Rust is becoming a first class language in a variety of domains. At Discord, we’ve seen success with Rust on the client side and server side. For example, we use it on the client side for our video encoding pipeline for Go Live and on the server side for Elixir NIFs. Most recently, we drastically improved the performance of a service by switching its implementation from Go to Rust. This post explains why it made sense for us to reimplement the service, how it was done, and the resulting performance improvements.
Discord is a product focused company, so we’ll start with some product context. The service we switched from Go to Rust is the “Read States” service. Its sole purpose is to keep track of which channels and messages you have read. Read States is accessed every time you connect to Discord, every time a message is sent and every time a message is read. In short, Read States is in the hot path. We want to make sure Discord feels super snappy all the time, so we need to make sure Read States is quick.
With the Go implementation, the Read States service was not supporting its product requirements. It was fast most of the time, but every few minutes we saw large latency spikes that were bad for user experience. After investigating, we determined the spikes were due to core Go features: its memory model and garbage collector (GC).
To explain why Go wasn’t meeting our performance targets, we first need to discuss the data structures, scale, access patterns, and architecture of the service.
The data structure we use to store read state information is conveniently called “Read State”. Discord has billions of Read States. There is one Read State per User per Channel. Each Read State has several counters that need to be updated atomically and often reset to 0. For example, one of the counters is how many @mentions you have in a channel.
In order to get quick atomic counter updates, each Read States server has a Least Recently Used (LRU) cache of Read States. There are millions of Users in each cache. There are tens of millions of Read States in each cache. There are hundreds of thousands of cache updates per second.
For persistence, we back the cache with a Cassandra database cluster. On cache key eviction, we commit your Read States to the database. We also schedule a database commit for 30 seconds in the future whenever a Read State is updated. There are tens of thousands of database writes per second.
In the picture below, you can see the response time and system cpu for a peak sample time frame for the Go service.¹ As you might notice, there are latency and CPU spikes roughly every 2 minutes.
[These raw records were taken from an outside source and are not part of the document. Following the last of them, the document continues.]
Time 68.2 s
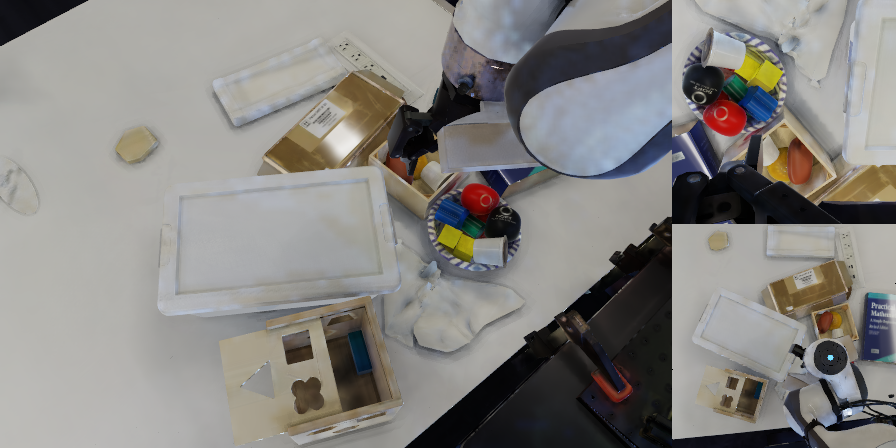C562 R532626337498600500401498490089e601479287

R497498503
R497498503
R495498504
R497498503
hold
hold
In Go, on cache key eviction, memory is not immediately freed. Instead, the garbage collector runs every so often to find any memory that has no references and then frees it. In other words, instead of freeing immediately after the memory is out of use, memory hangs out for a bit until the garbage collector can determine if it’s truly out of use. During garbage collection, Go has to do a lot of work to determine what memory is free, which can slow the program down.
These latency spikes definitely smelled like garbage collection performance impact, but we had written the Go code very efficiently and had very few allocations. We were not creating a lot of garbage.
After digging through the Go source code, we learned that Go will force a garbage collection run every 2 minutes at minimum. In other words, if garbage collection has not run for 2 minutes, regardless of heap growth, go will still force a garbage collection.
We figured we could tune the garbage collector to happen more often in order to prevent large spikes, so we implemented an endpoint on the service to change the garbage collector GC Percent on the fly. Unfortunately, no matter how we configured the GC percent nothing changed. How could that be? It turns out, it was because we were not allocating memory quickly enough for it to force garbage collection to happen more often.
We kept digging and learned the spikes were huge not because of a massive amount of ready-to-free memory, but because the garbage collector needed to scan the entire LRU cache in order to determine if the memory was truly free from references. Thus, we figured a smaller LRU cache would be faster because the garbage collector would have less to scan. So we added another setting to the service to change the size of the LRU cache and changed the architecture to have many partitioned LRU caches per server.
We were right. With the LRU cache smaller, garbage collection resulted in smaller spikes.